= Vicke Viking =

Series of children's books by Runer Jonsson

Cover of the first edition of Vicke Viking (1963)

Vicke Viking is a series of children's books by Swedish author Runer Jonsson, first published in 1963. The series, set in the Viking Age, was inspired by the Icelandic sagas and the Swedish novel The Long Ships. They were originally illustrated by Ewert Karlsson. The books have been widely translated, with the German version being particularly successful.

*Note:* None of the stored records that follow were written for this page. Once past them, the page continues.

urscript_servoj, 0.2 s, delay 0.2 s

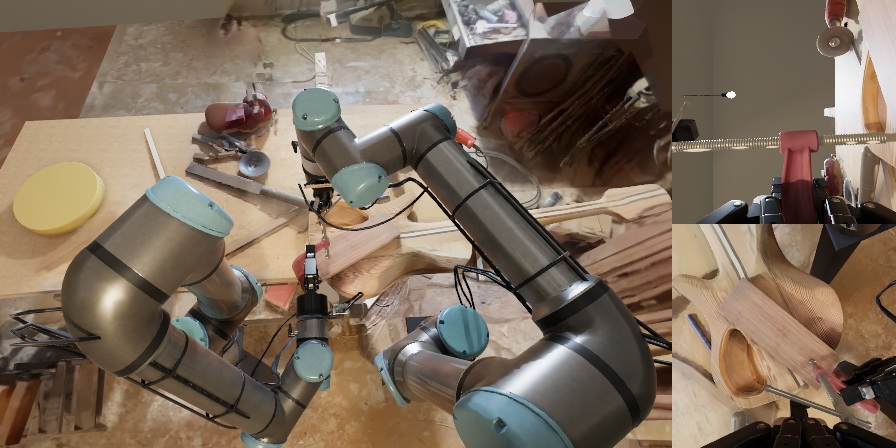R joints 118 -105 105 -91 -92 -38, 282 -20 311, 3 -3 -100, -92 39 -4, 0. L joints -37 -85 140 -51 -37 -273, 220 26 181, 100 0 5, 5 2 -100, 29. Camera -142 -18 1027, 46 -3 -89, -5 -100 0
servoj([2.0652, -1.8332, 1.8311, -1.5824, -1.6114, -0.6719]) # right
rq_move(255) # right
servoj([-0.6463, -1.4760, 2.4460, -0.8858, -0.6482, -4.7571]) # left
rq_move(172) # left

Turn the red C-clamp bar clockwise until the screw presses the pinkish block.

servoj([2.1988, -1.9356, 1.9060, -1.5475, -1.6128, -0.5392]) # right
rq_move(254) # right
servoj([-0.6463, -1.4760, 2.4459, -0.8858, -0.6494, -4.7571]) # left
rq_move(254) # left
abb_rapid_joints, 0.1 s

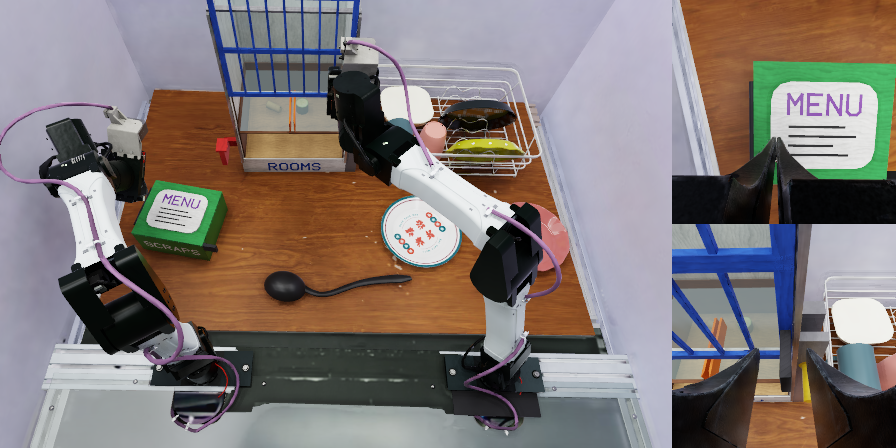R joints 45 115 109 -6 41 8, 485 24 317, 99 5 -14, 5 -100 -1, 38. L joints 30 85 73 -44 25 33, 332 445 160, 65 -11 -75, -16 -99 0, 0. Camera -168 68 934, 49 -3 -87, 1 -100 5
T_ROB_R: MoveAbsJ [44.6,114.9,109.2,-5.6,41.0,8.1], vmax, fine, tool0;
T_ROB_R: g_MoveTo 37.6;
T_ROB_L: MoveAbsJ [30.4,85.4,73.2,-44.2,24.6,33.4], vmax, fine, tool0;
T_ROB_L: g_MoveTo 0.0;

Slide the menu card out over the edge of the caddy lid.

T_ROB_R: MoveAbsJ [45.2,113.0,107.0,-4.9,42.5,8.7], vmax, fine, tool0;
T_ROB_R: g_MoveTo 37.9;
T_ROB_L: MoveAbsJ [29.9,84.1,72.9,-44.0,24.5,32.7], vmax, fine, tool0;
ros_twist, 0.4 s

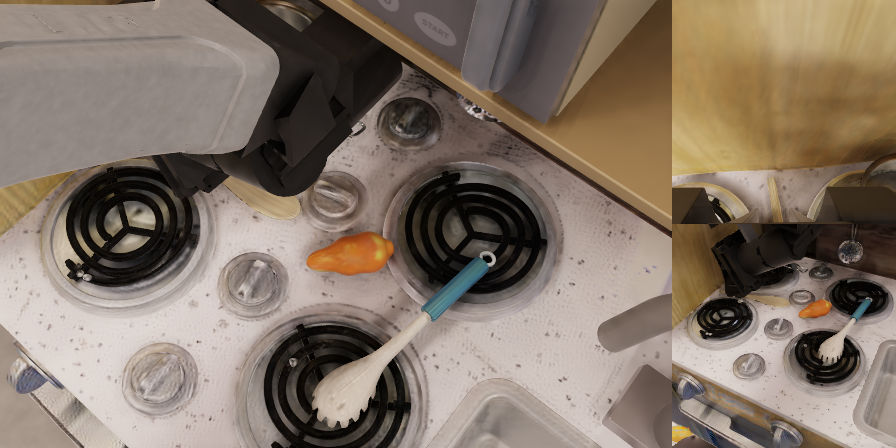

Two animated television series and a series of films have been based on the books.

==Plot overview==
The books' main character is Vicke (Vicky in English, Wickie in Dutch and German), son of Halvar, chief of the Viking village of Flake. Unlike his village fellows – including most of the other boys of his age – Vicke is blessed with a sharp and imaginative mind which helps him and his fellow Vikings out of many tight situations.

==Characters==
- Vicke is the series' titular character and a boy of about 10 years of age. He is very timid and has a special fear of wolves, but his brains eventually help him solve any problem he is confronted with.
- Halvar is Vicke's father and chief of Flake. He is a rather boastful character who prefers to solve problems with brawn, but who eventually learns to listen to and value Vicke's ideas.
- Tjure and Snorre are two Vikings in Halvar's crew who constantly quarrel about anything but they really care deeply about each other.
- Urobe is the oldest Viking in Halvar's crew. While he is rather old and not as imaginative as Vicke, he is quite knowledgeable in sagas and legend lore, and he is respected as a fair judge and mediator.
- Faxe is the biggest and strongest, but also the slowest, of Flake's Vikings. He enjoys a close big-brother relationship with Vicke.
- Gorm is a rather over-excited fellow among the Flake Vikings who occupies the position of the lookout on Halvar's ship.
- Ulme is a rather neat person who considers himself a poetic soul and even carries a harp to play on joyous occasions.
- Ylva is Vicke's mother and is far more supportive of her son's intelligence than his father is.
- Ylvie is a young girl in Flake who is Vicke's neighbour and most ardent supporter. In the German film adaptation this adoration is portrayed as a childhood crush.
- Gilby is the strongest boy in Flake and Vicke's prime rival, though intellectually he is clearly Vicke's inferior.
- Sven the Terrible is a vicious Viking pirate who does not hesitate robbing even his fellow Vikings of their hard-earned plunder.
- Pokka is Sven's devious second-in-command.

== Books ==
- Vicke Viking (1963)
- Vicke Viking lurar de rödögda (1965)
- Vicke Viking Hederskung (1966)
- Vicke Viking i Vinland (1967)
- Vicke Viking hos burduserna (1969)
- Vicke Viking störtar tyrannerna (1975)
- Vicke tar över (1994)

==Other media==
- A Japanese animated adaptation titled Vicky the Viking enjoyed tremendous success in Europe. A video game, Vicky the Viking: The Big Trial, was based on the cartoon. A ride at the Plopsa Coo Studio 100 theme park in Liège reflects the show's popularity in Belgium.
- Another animated series based on the story is Vic the Viking by Studio 100 Animation, which was released in 2013.
- A German live-action film adaptation of the stories by Michael Herbig, titled Vicky the Viking, was released in summer 2009. A sequel to that adaptation was released in 2011 as Vicky and the Treasure of the Gods.
- A CGI-animated film adaptation by Studio 100 Animation and Studio 100 Film, titled Vic the Viking: The Movie (also known as Vic the Viking and the Magic Sword), was released in 2019.